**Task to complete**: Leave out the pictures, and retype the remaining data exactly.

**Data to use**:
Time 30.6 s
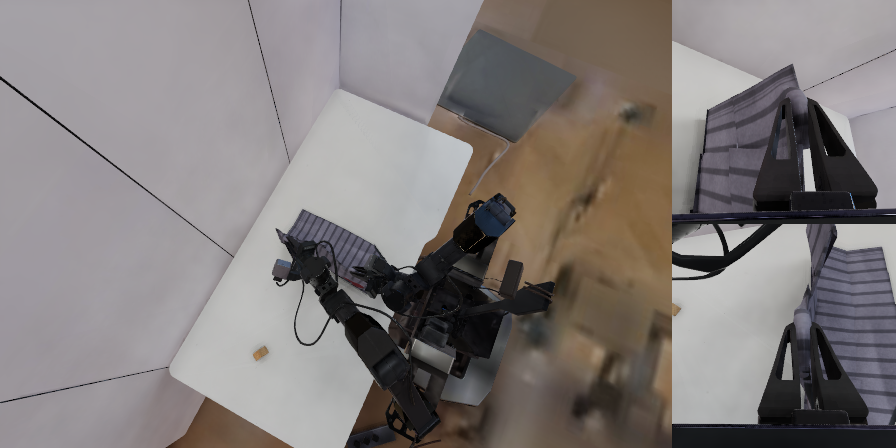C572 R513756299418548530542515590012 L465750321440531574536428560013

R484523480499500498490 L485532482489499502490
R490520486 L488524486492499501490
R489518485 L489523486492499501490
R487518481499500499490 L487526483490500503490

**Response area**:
Time 30.6 s
C572 R513756299418548530542515590012 L465750321440531574536428560013

R484523480499500498490 L485532482489499502490
R490520486 L488524486492499501490
R489518485 L489523486492499501490
R487518481499500499490 L487526483490500503490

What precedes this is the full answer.